Donovan’s turned off the heat on the stove. His spatula is on the counter, and his arms are crossed tightly over his chest. A muscle flexes in his neck as he listens, his stormy eyes drilling into me.

“They locked him up,” I say. “For a while.” It all washes back over me now. The day he tracked me down, held me at gunpoint. How he swore he’d ruin me, destroy my career, kill me if I didn’t disappear. “That’s when they came to me,” I say. “The Marshals. New name. New life. Different rules.”

I let out a breath, thinking hard around my next words.

“I followed all of those rules.” Every single one. “I didn’t leave anything behind. Didn’t keep anything I wasn’t supposed to. Didn’t tell anyone where I went or who I was now.”

My gaze drifts back to the kitchen. To him.

“My mom doesn’t even know where I am, though she knows I’m alive.” The words come out softer and more fragile because I don’t have certainties anymore… or answers. “I did everything right, and he still found me.”

I wrap my arms around myself and start pacing. “They were supposed to protect me,” I say. “That’s the whole point.” My voice cracks. “But my house is wrecked, and my neighbor says she ‘knows about me.’”

Donovan doesn’t say a thing. He just listens, though it looks like it takes something out of him to hold still.

I shake my head. “I don’t feel protected. I haven’t in longer than I care to think about, and I’ve lost everything. Everyone.”

Until you. Until one crazy night that felt like hope I no longer thought existed.

That’s the truth… the one I’ve been avoiding. The reason I can’t look at him now, even though every part of me longs to sink into his arms and forget about the world.

It doesn’t help that his gray-blue eyes flood with warmth and understanding. Or that he drops his arms to his sides like he’s half ready to reach for me, too.

I turn away, trying to ignore what I hunger for more than anything. A sense of home, of peace. Like I don’t have to do this all alone. But I have to or risk losing everything. Besides, he doesn’t deserve this. No one does.

I sniffle, wiping the back of my hand over my cheeks. “That’s why I was on the move the other night. That’s why I stumbled into the bachelor auction and bid on you. Because you looked…safe.”

Donovan nods once, heading my way. He sets a plate down in front of me. Eggs. Toast. Simple.
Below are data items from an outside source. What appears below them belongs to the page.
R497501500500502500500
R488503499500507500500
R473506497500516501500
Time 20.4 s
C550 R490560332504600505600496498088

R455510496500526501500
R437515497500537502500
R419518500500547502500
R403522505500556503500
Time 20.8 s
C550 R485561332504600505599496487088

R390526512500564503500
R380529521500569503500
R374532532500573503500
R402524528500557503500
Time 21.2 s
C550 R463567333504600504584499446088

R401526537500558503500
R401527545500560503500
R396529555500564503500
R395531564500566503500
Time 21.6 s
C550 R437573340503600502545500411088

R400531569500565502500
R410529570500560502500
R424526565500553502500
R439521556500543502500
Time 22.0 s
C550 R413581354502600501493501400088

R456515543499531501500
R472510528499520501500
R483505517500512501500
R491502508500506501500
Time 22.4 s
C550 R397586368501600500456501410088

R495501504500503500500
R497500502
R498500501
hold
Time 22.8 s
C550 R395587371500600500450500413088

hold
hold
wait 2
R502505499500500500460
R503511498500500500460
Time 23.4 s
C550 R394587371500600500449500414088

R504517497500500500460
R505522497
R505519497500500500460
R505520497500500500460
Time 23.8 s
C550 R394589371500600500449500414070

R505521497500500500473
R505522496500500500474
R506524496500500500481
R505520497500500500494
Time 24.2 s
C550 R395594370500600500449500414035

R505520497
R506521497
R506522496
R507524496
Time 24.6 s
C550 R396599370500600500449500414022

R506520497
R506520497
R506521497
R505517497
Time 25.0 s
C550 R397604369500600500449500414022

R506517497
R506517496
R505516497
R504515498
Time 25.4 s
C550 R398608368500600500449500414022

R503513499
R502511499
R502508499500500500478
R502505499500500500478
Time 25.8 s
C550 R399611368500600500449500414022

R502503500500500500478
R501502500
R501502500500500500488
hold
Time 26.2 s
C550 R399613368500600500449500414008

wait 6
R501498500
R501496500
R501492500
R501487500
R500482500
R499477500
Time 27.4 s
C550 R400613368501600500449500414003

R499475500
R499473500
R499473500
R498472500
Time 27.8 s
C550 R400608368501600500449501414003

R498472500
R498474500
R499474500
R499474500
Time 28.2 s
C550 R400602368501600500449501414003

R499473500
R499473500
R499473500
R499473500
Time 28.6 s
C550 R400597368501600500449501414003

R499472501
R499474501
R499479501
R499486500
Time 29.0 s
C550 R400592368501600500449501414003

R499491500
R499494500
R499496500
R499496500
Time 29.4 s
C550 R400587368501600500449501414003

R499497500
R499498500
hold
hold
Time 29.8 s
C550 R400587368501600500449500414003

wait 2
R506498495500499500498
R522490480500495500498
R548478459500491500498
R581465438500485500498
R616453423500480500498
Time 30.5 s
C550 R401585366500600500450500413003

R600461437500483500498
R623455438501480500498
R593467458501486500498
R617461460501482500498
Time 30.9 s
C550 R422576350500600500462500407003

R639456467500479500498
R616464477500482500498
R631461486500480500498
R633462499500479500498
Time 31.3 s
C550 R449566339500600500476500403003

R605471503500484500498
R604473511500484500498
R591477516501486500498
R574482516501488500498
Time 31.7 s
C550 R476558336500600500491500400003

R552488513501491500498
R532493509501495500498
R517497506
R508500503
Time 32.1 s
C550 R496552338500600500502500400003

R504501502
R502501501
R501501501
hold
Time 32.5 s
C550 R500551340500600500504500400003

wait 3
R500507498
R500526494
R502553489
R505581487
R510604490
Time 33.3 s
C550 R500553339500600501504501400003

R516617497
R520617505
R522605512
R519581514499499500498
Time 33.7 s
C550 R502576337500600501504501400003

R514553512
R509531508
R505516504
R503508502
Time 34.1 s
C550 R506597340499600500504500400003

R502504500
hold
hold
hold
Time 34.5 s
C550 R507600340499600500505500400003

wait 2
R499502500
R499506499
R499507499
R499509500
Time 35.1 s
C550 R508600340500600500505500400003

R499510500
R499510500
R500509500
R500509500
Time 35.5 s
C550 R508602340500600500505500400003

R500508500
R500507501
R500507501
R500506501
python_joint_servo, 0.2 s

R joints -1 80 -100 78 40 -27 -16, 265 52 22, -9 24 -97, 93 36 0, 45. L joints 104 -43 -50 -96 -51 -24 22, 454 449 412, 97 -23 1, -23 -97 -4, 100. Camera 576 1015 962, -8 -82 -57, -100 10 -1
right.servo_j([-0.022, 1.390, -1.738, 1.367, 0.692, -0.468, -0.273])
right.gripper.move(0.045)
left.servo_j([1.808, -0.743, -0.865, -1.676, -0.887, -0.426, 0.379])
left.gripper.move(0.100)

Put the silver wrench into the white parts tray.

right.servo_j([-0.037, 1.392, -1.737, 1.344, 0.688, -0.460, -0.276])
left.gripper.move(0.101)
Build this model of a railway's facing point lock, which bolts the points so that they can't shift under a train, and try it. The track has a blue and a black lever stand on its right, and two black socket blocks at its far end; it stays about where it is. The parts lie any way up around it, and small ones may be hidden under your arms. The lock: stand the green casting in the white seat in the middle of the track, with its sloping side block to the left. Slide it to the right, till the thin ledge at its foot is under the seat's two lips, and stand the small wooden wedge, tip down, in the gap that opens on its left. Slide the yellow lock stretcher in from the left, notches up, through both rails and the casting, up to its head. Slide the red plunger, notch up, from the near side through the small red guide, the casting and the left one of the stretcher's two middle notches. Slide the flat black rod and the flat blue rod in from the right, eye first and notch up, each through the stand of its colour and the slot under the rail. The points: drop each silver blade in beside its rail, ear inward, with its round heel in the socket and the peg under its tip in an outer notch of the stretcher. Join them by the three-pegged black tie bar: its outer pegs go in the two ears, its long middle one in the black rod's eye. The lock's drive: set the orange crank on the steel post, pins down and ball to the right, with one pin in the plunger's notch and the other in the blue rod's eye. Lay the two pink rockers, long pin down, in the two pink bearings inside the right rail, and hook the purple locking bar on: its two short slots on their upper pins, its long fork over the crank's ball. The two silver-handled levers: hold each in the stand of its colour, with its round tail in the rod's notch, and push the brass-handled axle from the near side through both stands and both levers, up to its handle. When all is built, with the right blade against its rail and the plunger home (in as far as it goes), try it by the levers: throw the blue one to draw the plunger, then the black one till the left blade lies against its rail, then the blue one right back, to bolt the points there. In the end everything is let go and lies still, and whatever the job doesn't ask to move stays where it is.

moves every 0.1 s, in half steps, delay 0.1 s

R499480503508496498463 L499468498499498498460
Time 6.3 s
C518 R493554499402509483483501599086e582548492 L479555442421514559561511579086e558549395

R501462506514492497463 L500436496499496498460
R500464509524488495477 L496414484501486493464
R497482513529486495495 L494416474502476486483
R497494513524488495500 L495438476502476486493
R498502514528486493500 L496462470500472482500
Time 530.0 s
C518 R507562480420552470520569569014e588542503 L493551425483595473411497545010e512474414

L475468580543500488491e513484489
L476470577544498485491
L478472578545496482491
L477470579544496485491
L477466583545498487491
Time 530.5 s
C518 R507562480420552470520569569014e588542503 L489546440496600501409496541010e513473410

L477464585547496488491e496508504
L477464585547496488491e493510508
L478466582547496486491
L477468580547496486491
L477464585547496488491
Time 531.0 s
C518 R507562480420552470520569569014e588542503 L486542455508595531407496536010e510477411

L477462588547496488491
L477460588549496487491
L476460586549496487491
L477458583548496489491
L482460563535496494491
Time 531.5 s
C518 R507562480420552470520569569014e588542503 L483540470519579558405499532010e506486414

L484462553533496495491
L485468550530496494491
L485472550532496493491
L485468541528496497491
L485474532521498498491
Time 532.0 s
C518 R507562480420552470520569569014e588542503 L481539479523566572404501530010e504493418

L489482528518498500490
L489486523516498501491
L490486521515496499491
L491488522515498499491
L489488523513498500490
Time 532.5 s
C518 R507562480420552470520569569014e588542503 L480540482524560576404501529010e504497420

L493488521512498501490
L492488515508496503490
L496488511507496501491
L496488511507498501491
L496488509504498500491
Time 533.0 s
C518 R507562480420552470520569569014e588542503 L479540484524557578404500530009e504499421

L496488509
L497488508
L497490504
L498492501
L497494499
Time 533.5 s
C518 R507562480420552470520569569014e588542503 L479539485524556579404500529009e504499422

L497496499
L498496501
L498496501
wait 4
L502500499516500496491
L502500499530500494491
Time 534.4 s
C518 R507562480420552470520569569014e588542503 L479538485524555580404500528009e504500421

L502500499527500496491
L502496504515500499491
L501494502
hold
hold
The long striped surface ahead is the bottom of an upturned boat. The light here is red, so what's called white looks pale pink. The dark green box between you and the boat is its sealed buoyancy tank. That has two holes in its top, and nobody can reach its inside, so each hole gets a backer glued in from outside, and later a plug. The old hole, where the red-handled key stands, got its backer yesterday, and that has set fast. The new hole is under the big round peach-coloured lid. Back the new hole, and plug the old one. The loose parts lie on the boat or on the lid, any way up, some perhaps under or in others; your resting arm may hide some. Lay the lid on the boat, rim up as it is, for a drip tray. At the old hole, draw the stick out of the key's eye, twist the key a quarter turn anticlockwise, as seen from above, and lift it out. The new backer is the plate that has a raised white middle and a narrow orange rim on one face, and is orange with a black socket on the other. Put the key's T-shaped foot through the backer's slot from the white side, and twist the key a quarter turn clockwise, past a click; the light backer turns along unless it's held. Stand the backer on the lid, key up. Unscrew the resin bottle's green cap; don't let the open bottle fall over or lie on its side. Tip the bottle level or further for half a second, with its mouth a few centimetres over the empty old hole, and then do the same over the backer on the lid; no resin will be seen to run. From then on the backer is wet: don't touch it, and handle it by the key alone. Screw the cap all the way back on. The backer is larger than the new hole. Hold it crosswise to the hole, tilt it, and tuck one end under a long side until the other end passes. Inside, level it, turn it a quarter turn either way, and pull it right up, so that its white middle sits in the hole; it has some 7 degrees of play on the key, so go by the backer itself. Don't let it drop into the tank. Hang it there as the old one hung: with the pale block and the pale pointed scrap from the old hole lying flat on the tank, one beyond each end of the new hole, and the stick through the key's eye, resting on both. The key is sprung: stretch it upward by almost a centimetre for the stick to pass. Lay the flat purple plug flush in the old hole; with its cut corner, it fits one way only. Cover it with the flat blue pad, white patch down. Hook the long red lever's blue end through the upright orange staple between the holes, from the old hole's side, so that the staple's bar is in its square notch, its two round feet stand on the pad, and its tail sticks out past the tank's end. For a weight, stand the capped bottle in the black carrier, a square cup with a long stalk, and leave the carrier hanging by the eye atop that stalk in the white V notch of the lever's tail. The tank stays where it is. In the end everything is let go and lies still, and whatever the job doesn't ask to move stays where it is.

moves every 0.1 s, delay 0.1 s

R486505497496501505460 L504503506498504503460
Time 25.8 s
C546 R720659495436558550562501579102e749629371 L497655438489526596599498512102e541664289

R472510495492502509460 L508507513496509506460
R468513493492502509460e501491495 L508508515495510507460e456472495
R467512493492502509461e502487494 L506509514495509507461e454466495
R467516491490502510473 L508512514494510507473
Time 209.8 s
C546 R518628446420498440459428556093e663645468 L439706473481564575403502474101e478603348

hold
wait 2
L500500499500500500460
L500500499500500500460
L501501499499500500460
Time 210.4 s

Then, he sits across from me. “You’re safe here,” he says.

“You can’t promise that.”

“I just did.”

My breath catches because he believes it. Completely. And for the first time since I stepped off that plane, I want to believe it, too.

“I don’t stay,” I say. It comes out softer now. Less like a warning. More like a confession.

His gaze doesn’t shift. “Then stay tonight.”

I look down at the plate and my hands, tracking the faint tremor that hasn’t quite left. “I don’t know how to do that,” I admit.

“Yeah,” he says. “You will.”

“Are you eating?” I ask quietly.

The pan still sizzles in the kitchen. “Have to finish mine. I’ll be right back.”

When he returns, we eat in silence, the only sounds the metal clink of forks against plates.